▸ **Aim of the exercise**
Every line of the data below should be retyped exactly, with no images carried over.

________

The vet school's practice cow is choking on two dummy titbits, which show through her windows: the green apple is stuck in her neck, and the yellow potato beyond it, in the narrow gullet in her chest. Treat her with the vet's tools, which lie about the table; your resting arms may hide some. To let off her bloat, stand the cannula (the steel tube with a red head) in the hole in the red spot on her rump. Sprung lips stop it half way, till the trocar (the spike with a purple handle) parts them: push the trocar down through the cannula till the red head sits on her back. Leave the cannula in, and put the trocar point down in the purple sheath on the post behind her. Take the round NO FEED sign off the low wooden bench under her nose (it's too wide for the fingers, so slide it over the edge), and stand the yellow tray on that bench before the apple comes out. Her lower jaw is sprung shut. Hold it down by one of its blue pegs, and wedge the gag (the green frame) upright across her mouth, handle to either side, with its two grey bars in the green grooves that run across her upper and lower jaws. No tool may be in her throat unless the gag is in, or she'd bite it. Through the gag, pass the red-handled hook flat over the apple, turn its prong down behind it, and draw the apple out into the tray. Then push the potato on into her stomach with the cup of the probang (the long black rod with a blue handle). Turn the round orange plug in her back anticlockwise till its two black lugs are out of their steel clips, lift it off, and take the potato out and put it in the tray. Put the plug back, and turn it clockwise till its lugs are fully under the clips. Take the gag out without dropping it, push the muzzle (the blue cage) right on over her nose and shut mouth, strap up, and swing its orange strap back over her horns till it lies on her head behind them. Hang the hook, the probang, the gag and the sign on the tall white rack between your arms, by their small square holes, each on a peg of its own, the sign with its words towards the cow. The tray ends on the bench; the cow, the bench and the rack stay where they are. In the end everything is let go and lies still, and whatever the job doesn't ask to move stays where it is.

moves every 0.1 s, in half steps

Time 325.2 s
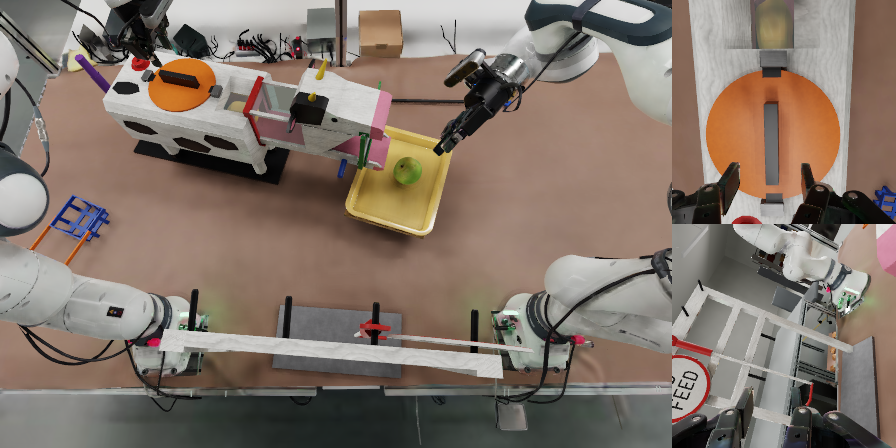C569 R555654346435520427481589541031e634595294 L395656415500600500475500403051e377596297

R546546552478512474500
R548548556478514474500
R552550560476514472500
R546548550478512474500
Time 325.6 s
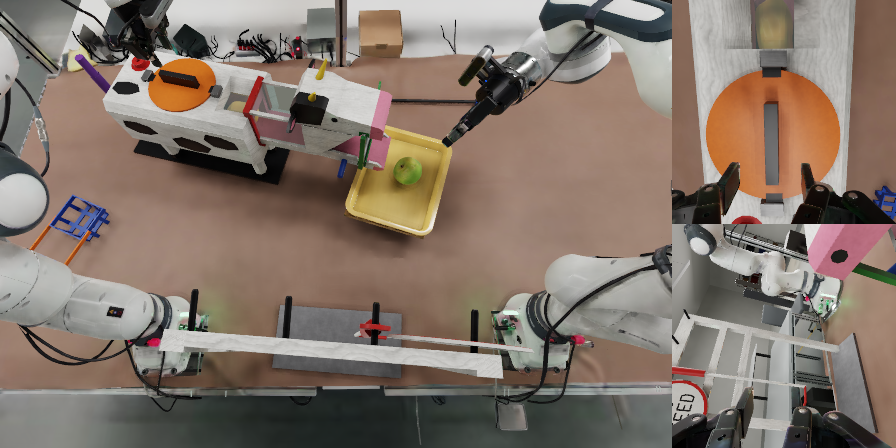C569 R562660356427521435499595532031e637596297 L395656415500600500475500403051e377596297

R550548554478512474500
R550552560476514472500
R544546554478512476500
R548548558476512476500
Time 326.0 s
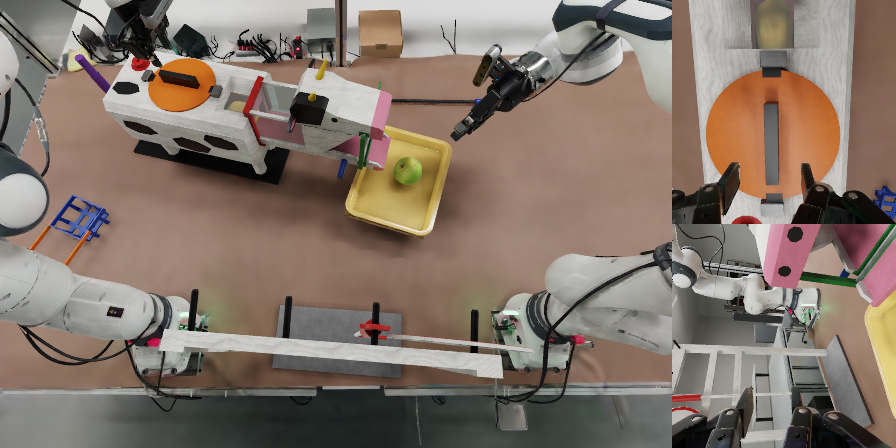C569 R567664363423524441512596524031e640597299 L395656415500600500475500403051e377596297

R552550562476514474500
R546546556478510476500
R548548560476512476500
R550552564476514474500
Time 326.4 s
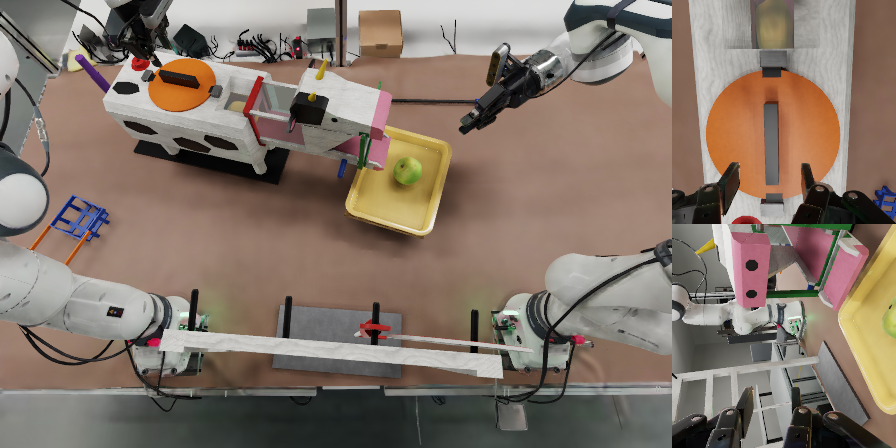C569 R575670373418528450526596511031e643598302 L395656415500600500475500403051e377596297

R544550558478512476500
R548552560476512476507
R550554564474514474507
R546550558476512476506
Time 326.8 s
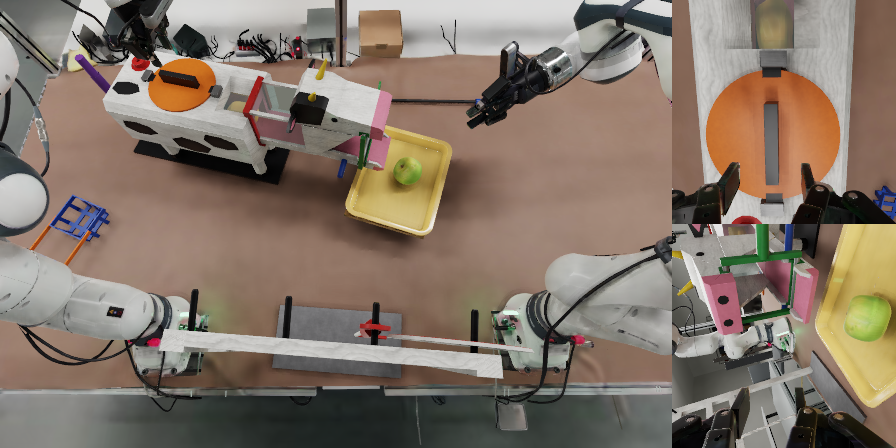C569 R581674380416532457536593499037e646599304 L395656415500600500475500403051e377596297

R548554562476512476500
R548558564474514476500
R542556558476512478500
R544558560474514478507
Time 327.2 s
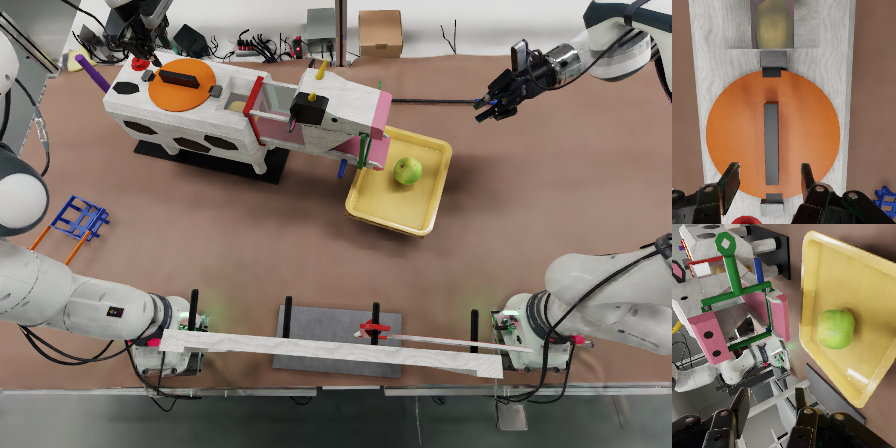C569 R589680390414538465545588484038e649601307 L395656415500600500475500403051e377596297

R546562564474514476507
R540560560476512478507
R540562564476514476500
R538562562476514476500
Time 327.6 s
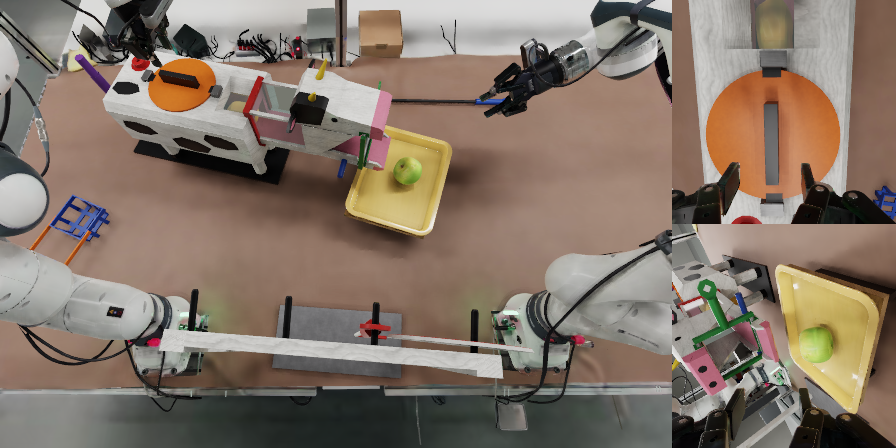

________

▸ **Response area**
The vet school's practice cow is choking on two dummy titbits, which show through her windows: the green apple is stuck in her neck, and the yellow potato beyond it, in the narrow gullet in her chest. Treat her with the vet's tools, which lie about the table; your resting arms may hide some. To let off her bloat, stand the cannula (the steel tube with a red head) in the hole in the red spot on her rump. Sprung lips stop it half way, till the trocar (the spike with a purple handle) parts them: push the trocar down through the cannula till the red head sits on her back. Leave the cannula in, and put the trocar point down in the purple sheath on the post behind her. Take the round NO FEED sign off the low wooden bench under her nose (it's too wide for the fingers, so slide it over the edge), and stand the yellow tray on that bench before the apple comes out. Her lower jaw is sprung shut. Hold it down by one of its blue pegs, and wedge the gag (the green frame) upright across her mouth, handle to either side, with its two grey bars in the green grooves that run across her upper and lower jaws. No tool may be in her throat unless the gag is in, or she'd bite it. Through the gag, pass the red-handled hook flat over the apple, turn its prong down behind it, and draw the apple out into the tray. Then push the potato on into her stomach with the cup of the probang (the long black rod with a blue handle). Turn the round orange plug in her back anticlockwise till its two black lugs are out of their steel clips, lift it off, and take the potato out and put it in the tray. Put the plug back, and turn it clockwise till its lugs are fully under the clips. Take the gag out without dropping it, push the muzzle (the blue cage) right on over her nose and shut mouth, strap up, and swing its orange strap back over her horns till it lies on her head behind them. Hang the hook, the probang, the gag and the sign on the tall white rack between your arms, by their small square holes, each on a peg of its own, the sign with its words towards the cow. The tray ends on the bench; the cow, the bench and the rack stay where they are. In the end everything is let go and lies still, and whatever the job doesn't ask to move stays where it is.

moves every 0.1 s, in half steps

Time 325.2 s
C569 R555654346435520427481589541031e634595294 L395656415500600500475500403051e377596297

R546546552478512474500
R548548556478514474500
R552550560476514472500
R546548550478512474500
Time 325.6 s
C569 R562660356427521435499595532031e637596297 L395656415500600500475500403051e377596297

R550548554478512474500
R550552560476514472500
R544546554478512476500
R548548558476512476500
Time 326.0 s
C569 R567664363423524441512596524031e640597299 L395656415500600500475500403051e377596297

R552550562476514474500
R546546556478510476500
R548548560476512476500
R550552564476514474500
Time 326.4 s
C569 R575670373418528450526596511031e643598302 L395656415500600500475500403051e377596297

R544550558478512476500
R548552560476512476507
R550554564474514474507
R546550558476512476506
Time 326.8 s
C569 R581674380416532457536593499037e646599304 L395656415500600500475500403051e377596297

R548554562476512476500
R548558564474514476500
R542556558476512478500
R544558560474514478507
Time 327.2 s
C569 R589680390414538465545588484038e649601307 L395656415500600500475500403051e377596297

R546562564474514476507
R540560560476512478507
R540562564476514476500
R538562562476514476500
Time 327.6 s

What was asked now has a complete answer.